どこまでも、骨に骨、骸のような寺跡。ぱきっ、ぱきっと、また、どこかで骨の砕ける音があった。
もはや、とどまってはいられない。千石がえいっと石畳へ下りた。
「さんざ、念仏はあげた。さあ、ゆくか。このままやつをのさばらせては、この寺もまっとうな供養はしてやれぬ」
ちがいないと、才蔵も下りる。百学も鈴々も勇をふるってつづいた。
「お陀仏さま」
阿国が呼ぶ。
「ちなみに、古き巻物とやらは、どこでみっけたのやら」
秀麿の足がひたと止まった。
「ほれ、その奥の、ひとつの屋根が崩れて二重となった塔であるの」
「なら、そこか。知った処じゃないと、隠れてられないもの」
「ぬけめがないの。
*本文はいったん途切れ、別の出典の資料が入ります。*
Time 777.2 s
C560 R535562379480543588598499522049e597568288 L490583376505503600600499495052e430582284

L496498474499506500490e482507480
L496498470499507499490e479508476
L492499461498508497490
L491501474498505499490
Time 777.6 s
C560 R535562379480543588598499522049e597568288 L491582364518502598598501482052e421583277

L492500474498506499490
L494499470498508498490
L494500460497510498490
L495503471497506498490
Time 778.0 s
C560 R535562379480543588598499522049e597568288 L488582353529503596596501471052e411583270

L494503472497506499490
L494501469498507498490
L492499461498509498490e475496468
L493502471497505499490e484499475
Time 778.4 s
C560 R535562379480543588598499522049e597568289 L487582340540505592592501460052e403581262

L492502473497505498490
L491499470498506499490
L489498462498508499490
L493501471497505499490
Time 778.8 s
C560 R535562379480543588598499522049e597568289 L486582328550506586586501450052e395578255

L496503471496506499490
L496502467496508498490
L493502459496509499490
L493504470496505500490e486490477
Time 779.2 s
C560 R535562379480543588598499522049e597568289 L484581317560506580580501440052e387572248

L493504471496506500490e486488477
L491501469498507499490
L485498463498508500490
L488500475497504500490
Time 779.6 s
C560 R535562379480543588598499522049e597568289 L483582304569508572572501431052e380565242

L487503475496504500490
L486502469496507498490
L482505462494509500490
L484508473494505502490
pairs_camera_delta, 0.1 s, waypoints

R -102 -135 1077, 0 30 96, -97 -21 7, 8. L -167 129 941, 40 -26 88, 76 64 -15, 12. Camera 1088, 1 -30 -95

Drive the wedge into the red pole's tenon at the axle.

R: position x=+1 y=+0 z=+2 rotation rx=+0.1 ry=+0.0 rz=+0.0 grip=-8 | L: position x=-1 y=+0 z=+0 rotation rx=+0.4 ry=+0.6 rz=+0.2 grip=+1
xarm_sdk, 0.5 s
出雲の巫女」
つまりは、秀麿もそれに向かっている。ならば、その塔に我先にとなるところが、さすがに千石も才蔵もこらえた。この骨の寺では、なにが出るのか、なにがおこるか知れない。
ゆるゆると進む。
「なにがなんでも、こんどこそ、いろよ」
才蔵が指をぽきりと鳴らした。
「でも、また、あざむかれやしないか」
百学がささやく。その嘆きが、ひょいっと阿国の耳に跳ねた。
「あざむき」
心にちくりと刺さる。それか、となった。
「あたしの虫の知らせ」
なにか、のぞきたくないものが、のぞけたような。
「ひょっとして、あの白鈴の呪札は、あたしらを島へ招くものとしたら。さらに、招いたら、招いたで、かくれんぼも逃げたのではないとしたら」
心がざわつく。
「あざむかれてる」
こんちくしょうとなった。
「なら、なにがある。あたしらに、なにをやらかす」
ぐいと、爪を噛む。
「あたしらは、それを知らない」
とたん、だしぬけに帯を掴まれた。しかめっつらの鈴々がいる。
「おや、めんこいのはどこへやら。それなら、もうさらわれることはないね」
「もはや、離しませぬ」
ぎゅうっと握られた。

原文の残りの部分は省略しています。